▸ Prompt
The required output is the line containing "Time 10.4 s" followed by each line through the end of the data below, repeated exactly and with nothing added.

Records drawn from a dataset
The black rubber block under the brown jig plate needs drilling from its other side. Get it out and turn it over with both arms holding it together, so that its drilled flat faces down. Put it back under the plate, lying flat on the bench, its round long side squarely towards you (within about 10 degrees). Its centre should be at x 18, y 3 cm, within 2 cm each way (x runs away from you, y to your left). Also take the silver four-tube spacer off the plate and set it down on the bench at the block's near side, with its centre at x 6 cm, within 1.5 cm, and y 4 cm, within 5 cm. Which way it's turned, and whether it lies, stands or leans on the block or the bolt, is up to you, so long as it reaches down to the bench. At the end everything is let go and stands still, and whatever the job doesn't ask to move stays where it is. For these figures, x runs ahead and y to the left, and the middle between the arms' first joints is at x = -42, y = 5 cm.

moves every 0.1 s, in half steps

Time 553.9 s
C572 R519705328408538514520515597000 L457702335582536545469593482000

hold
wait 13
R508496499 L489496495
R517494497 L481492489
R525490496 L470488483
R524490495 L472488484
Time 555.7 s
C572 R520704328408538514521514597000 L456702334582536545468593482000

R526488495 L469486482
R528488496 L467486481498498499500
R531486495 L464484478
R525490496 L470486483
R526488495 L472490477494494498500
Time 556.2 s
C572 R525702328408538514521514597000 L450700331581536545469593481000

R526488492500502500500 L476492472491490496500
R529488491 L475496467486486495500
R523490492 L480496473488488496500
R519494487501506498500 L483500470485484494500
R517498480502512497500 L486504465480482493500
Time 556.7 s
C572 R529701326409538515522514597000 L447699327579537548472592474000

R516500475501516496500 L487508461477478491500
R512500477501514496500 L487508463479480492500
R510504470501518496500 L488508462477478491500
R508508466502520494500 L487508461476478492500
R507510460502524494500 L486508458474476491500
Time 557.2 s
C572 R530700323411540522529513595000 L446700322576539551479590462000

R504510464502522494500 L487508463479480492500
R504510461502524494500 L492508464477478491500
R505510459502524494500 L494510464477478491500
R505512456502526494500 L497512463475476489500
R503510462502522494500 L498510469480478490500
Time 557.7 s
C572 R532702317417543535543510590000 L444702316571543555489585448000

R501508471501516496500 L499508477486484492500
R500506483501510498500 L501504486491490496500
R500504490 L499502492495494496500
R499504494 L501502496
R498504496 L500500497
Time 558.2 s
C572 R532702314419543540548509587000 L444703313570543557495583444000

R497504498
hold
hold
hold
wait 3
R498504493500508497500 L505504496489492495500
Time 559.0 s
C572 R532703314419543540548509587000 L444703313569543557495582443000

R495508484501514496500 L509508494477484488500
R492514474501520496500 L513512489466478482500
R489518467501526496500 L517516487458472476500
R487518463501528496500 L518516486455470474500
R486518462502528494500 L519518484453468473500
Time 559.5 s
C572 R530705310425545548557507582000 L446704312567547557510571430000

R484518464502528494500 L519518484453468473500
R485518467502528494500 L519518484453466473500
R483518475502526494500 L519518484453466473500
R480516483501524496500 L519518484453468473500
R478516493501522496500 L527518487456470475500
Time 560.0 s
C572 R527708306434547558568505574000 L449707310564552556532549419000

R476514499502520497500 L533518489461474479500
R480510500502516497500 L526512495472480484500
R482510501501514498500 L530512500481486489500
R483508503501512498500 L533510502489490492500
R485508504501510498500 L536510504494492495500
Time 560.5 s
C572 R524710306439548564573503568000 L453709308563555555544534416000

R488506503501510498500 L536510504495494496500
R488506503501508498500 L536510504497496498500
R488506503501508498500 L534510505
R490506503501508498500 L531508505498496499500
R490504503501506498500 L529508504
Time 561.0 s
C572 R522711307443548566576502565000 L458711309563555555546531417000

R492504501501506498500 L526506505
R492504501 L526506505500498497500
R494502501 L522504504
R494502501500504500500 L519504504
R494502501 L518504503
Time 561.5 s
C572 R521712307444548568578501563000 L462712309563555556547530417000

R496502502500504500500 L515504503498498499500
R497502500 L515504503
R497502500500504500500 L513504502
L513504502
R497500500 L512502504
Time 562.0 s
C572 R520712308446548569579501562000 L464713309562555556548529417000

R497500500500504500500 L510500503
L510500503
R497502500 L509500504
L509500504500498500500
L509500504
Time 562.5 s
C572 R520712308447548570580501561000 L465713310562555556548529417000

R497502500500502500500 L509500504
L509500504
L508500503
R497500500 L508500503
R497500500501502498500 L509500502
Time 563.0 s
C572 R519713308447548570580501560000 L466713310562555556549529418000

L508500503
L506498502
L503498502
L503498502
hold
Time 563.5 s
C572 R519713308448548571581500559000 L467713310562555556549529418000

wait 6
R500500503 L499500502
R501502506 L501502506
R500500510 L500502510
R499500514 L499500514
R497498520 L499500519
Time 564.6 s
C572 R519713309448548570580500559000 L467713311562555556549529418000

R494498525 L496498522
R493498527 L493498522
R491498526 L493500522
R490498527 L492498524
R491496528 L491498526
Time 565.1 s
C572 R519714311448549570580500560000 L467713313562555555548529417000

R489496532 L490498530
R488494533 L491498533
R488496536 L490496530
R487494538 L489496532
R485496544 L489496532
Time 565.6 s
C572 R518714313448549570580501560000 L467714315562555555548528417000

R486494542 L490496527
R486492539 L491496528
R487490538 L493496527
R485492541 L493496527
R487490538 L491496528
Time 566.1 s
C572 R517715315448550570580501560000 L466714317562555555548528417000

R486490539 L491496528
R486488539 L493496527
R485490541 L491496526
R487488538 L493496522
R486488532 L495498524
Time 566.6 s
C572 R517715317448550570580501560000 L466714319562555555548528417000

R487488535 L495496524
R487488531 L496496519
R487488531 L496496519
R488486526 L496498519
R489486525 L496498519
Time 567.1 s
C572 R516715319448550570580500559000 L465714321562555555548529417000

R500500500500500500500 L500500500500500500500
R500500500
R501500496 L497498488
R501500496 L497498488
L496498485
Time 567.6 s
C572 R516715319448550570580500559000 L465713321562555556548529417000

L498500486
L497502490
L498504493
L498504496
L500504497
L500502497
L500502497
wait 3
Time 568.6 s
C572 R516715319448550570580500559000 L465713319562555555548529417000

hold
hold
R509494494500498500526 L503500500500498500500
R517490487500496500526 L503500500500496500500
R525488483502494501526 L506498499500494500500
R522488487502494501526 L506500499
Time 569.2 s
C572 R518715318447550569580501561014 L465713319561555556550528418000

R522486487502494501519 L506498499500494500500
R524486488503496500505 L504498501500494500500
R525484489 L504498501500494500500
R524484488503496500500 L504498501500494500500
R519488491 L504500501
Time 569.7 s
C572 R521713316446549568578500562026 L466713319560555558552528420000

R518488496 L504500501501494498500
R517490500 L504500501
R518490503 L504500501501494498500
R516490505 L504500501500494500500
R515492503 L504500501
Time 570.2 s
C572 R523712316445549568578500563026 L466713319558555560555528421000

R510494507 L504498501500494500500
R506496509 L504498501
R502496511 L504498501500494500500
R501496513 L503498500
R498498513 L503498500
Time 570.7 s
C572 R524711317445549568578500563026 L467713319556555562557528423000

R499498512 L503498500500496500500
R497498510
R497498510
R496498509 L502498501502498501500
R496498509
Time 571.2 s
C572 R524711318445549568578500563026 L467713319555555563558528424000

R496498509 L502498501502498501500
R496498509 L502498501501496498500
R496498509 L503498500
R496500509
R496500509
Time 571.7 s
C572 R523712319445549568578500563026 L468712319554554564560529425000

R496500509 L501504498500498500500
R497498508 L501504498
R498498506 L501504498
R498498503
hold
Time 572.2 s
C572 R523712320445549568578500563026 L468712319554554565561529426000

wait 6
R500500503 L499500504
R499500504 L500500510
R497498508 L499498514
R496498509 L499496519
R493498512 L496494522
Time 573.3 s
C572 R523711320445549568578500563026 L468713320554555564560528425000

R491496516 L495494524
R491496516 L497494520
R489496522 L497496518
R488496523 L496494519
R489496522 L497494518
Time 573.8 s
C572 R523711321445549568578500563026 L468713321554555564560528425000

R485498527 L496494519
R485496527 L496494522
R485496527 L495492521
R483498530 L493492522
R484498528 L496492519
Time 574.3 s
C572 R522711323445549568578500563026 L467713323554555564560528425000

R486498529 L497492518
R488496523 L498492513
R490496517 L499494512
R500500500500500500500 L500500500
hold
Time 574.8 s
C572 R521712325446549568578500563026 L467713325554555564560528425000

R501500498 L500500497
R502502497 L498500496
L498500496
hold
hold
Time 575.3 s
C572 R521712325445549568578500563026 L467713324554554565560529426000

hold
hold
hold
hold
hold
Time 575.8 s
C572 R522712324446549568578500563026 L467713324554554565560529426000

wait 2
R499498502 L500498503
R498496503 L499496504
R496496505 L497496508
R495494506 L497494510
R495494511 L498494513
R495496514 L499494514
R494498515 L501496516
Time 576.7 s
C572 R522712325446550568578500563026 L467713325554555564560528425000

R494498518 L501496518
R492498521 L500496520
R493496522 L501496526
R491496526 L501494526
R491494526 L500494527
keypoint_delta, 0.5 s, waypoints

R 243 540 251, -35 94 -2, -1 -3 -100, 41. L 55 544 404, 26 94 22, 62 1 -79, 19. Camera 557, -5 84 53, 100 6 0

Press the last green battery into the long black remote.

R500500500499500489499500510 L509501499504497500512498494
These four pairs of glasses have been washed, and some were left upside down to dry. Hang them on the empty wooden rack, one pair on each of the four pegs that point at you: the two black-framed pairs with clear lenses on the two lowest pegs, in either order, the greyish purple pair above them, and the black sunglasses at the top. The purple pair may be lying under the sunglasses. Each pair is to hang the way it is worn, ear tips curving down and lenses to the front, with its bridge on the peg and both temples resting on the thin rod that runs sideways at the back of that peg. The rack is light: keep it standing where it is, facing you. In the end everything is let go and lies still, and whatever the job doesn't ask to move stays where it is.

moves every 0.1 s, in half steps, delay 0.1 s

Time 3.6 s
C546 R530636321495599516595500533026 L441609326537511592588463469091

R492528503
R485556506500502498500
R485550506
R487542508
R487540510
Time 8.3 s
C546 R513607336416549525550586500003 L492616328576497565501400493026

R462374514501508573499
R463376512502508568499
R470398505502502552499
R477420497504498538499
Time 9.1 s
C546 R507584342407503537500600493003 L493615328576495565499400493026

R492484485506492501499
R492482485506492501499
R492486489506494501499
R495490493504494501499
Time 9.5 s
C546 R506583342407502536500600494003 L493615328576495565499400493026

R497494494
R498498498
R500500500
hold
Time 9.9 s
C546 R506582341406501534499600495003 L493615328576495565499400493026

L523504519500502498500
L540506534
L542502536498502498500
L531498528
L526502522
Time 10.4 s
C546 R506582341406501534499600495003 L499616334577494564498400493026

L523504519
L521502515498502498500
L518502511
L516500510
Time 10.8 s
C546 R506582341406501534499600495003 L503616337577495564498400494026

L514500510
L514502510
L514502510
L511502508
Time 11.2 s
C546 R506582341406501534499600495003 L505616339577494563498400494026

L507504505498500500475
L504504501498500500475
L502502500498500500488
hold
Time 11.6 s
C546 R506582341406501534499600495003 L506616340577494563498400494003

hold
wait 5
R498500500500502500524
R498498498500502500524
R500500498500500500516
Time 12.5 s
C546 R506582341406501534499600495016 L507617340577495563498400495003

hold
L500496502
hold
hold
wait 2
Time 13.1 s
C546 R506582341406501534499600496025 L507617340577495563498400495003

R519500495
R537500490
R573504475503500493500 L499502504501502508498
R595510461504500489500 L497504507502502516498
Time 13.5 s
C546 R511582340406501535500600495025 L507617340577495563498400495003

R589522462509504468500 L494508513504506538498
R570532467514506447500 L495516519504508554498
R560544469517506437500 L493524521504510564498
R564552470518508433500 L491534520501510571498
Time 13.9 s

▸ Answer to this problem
Time 10.4 s
C546 R506582341406501534499600495003 L499616334577494564498400493026

L523504519
L521502515498502498500
L518502511
L516500510
Time 10.8 s
C546 R506582341406501534499600495003 L503616337577495564498400494026

L514500510
L514502510
L514502510
L511502508
Time 11.2 s
C546 R506582341406501534499600495003 L505616339577494563498400494026

L507504505498500500475
L504504501498500500475
L502502500498500500488
hold
Time 11.6 s
C546 R506582341406501534499600495003 L506616340577494563498400494003

hold
wait 5
R498500500500502500524
R498498498500502500524
R500500498500500500516
Time 12.5 s
C546 R506582341406501534499600495016 L507617340577495563498400495003

hold
L500496502
hold
hold
wait 2
Time 13.1 s
C546 R506582341406501534499600496025 L507617340577495563498400495003

R519500495
R537500490
R573504475503500493500 L499502504501502508498
R595510461504500489500 L497504507502502516498
Time 13.5 s
C546 R511582340406501535500600495025 L507617340577495563498400495003

R589522462509504468500 L494508513504506538498
R570532467514506447500 L495516519504508554498
R560544469517506437500 L493524521504510564498
R564552470518508433500 L491534520501510571498
Time 13.9 s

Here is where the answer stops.